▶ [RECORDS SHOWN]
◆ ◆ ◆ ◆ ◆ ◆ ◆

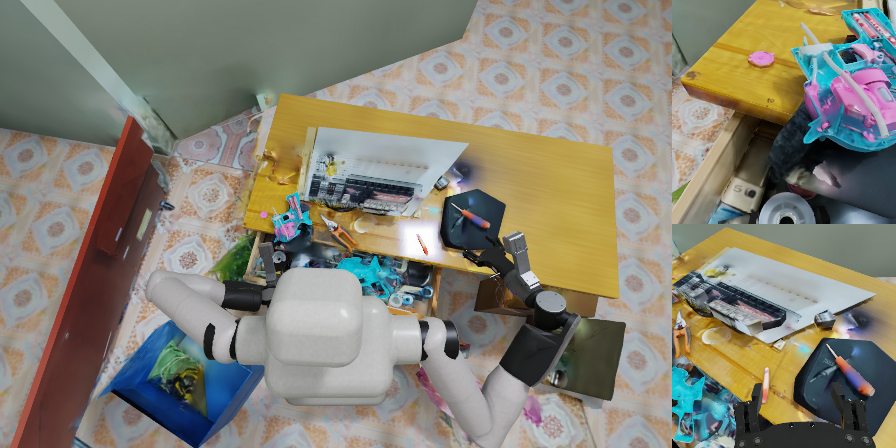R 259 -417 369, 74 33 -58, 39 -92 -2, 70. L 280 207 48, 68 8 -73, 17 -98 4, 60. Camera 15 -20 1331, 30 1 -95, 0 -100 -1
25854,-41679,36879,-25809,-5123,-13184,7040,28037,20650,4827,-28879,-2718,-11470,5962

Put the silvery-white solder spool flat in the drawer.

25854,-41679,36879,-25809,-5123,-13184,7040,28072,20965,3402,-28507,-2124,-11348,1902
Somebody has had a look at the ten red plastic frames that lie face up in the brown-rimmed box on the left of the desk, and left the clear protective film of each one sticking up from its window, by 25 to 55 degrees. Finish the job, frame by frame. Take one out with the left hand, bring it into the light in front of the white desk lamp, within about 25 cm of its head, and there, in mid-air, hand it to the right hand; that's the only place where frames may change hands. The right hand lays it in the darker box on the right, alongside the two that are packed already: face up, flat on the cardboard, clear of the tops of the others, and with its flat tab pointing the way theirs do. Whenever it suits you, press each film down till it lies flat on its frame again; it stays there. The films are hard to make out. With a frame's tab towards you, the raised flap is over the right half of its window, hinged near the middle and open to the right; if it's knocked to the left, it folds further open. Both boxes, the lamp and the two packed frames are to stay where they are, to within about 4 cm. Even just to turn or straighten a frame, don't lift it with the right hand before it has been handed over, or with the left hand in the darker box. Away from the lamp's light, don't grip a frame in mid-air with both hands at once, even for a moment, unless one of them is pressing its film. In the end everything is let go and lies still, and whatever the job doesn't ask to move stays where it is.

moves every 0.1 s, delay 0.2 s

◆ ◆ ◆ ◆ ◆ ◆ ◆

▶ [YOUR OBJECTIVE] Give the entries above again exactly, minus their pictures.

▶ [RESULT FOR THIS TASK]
R 259 -417 369, 74 33 -58, 39 -92 -2, 70. L 280 207 48, 68 8 -73, 17 -98 4, 60. Camera 15 -20 1331, 30 1 -95, 0 -100 -1
25854,-41679,36879,-25809,-5123,-13184,7040,28037,20650,4827,-28879,-2718,-11470,5962

Put the silvery-white solder spool flat in the drawer.

25854,-41679,36879,-25809,-5123,-13184,7040,28072,20965,3402,-28507,-2124,-11348,1902
Somebody has had a look at the ten red plastic frames that lie face up in the brown-rimmed box on the left of the desk, and left the clear protective film of each one sticking up from its window, by 25 to 55 degrees. Finish the job, frame by frame. Take one out with the left hand, bring it into the light in front of the white desk lamp, within about 25 cm of its head, and there, in mid-air, hand it to the right hand; that's the only place where frames may change hands. The right hand lays it in the darker box on the right, alongside the two that are packed already: face up, flat on the cardboard, clear of the tops of the others, and with its flat tab pointing the way theirs do. Whenever it suits you, press each film down till it lies flat on its frame again; it stays there. The films are hard to make out. With a frame's tab towards you, the raised flap is over the right half of its window, hinged near the middle and open to the right; if it's knocked to the left, it folds further open. Both boxes, the lamp and the two packed frames are to stay where they are, to within about 4 cm. Even just to turn or straighten a frame, don't lift it with the right hand before it has been handed over, or with the left hand in the darker box. Away from the lamp's light, don't grip a frame in mid-air with both hands at once, even for a moment, unless one of them is pressing its film. In the end everything is let go and lies still, and whatever the job doesn't ask to move stays where it is.

moves every 0.1 s, delay 0.2 s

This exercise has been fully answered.